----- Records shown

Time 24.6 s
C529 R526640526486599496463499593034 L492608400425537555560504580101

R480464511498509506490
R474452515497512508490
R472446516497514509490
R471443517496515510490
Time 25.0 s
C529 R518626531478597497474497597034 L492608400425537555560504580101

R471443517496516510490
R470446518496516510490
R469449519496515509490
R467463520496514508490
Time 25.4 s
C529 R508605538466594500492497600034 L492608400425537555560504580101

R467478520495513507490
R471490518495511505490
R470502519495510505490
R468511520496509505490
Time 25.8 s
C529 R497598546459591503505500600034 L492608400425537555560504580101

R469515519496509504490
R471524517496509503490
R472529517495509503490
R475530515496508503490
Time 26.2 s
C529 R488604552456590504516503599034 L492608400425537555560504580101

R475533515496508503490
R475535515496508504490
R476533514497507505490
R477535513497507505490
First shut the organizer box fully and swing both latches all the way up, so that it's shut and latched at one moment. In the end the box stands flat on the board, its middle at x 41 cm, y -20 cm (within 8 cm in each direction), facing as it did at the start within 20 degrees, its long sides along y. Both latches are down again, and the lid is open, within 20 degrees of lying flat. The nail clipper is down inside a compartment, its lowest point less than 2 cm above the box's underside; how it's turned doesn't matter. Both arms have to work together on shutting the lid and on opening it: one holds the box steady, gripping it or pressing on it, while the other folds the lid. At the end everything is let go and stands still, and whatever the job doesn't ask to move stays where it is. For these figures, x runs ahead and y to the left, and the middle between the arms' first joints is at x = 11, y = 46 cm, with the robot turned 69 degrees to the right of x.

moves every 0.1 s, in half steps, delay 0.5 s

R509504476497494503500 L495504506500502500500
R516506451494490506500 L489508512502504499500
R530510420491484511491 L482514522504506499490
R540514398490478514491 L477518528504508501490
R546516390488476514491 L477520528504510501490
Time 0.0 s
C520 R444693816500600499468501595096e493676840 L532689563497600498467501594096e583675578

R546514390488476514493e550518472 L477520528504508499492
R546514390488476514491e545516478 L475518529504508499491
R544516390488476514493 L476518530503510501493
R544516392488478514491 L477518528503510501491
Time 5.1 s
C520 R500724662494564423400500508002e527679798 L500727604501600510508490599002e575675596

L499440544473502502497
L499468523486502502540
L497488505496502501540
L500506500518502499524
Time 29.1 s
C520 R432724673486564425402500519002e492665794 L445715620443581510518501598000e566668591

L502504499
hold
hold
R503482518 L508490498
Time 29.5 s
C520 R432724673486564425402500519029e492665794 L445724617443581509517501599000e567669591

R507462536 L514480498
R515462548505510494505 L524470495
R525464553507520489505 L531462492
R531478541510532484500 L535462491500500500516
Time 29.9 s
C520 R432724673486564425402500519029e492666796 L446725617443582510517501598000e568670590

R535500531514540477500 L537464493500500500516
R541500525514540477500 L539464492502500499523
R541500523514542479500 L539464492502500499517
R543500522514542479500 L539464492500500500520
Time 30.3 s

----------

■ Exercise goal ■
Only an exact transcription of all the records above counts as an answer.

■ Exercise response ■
Time 24.6 s
C529 R526640526486599496463499593034 L492608400425537555560504580101

R480464511498509506490
R474452515497512508490
R472446516497514509490
R471443517496515510490
Time 25.0 s
C529 R518626531478597497474497597034 L492608400425537555560504580101

R471443517496516510490
R470446518496516510490
R469449519496515509490
R467463520496514508490
Time 25.4 s
C529 R508605538466594500492497600034 L492608400425537555560504580101

R467478520495513507490
R471490518495511505490
R470502519495510505490
R468511520496509505490
Time 25.8 s
C529 R497598546459591503505500600034 L492608400425537555560504580101

R469515519496509504490
R471524517496509503490
R472529517495509503490
R475530515496508503490
Time 26.2 s
C529 R488604552456590504516503599034 L492608400425537555560504580101

R475533515496508503490
R475535515496508504490
R476533514497507505490
R477535513497507505490
First shut the organizer box fully and swing both latches all the way up, so that it's shut and latched at one moment. In the end the box stands flat on the board, its middle at x 41 cm, y -20 cm (within 8 cm in each direction), facing as it did at the start within 20 degrees, its long sides along y. Both latches are down again, and the lid is open, within 20 degrees of lying flat. The nail clipper is down inside a compartment, its lowest point less than 2 cm above the box's underside; how it's turned doesn't matter. Both arms have to work together on shutting the lid and on opening it: one holds the box steady, gripping it or pressing on it, while the other folds the lid. At the end everything is let go and stands still, and whatever the job doesn't ask to move stays where it is. For these figures, x runs ahead and y to the left, and the middle between the arms' first joints is at x = 11, y = 46 cm, with the robot turned 69 degrees to the right of x.

moves every 0.1 s, in half steps, delay 0.5 s

R509504476497494503500 L495504506500502500500
R516506451494490506500 L489508512502504499500
R530510420491484511491 L482514522504506499490
R540514398490478514491 L477518528504508501490
R546516390488476514491 L477520528504510501490
Time 0.0 s
C520 R444693816500600499468501595096e493676840 L532689563497600498467501594096e583675578

R546514390488476514493e550518472 L477520528504508499492
R546514390488476514491e545516478 L475518529504508499491
R544516390488476514493 L476518530503510501493
R544516392488478514491 L477518528503510501491
Time 5.1 s
C520 R500724662494564423400500508002e527679798 L500727604501600510508490599002e575675596

L499440544473502502497
L499468523486502502540
L497488505496502501540
L500506500518502499524
Time 29.1 s
C520 R432724673486564425402500519002e492665794 L445715620443581510518501598000e566668591

L502504499
hold
hold
R503482518 L508490498
Time 29.5 s
C520 R432724673486564425402500519029e492665794 L445724617443581509517501599000e567669591

R507462536 L514480498
R515462548505510494505 L524470495
R525464553507520489505 L531462492
R531478541510532484500 L535462491500500500516
Time 29.9 s
C520 R432724673486564425402500519029e492666796 L446725617443582510517501598000e568670590

R535500531514540477500 L537464493500500500516
R541500525514540477500 L539464492502500499523
R541500523514542479500 L539464492502500499517
R543500522514542479500 L539464492500500500520
Time 30.3 s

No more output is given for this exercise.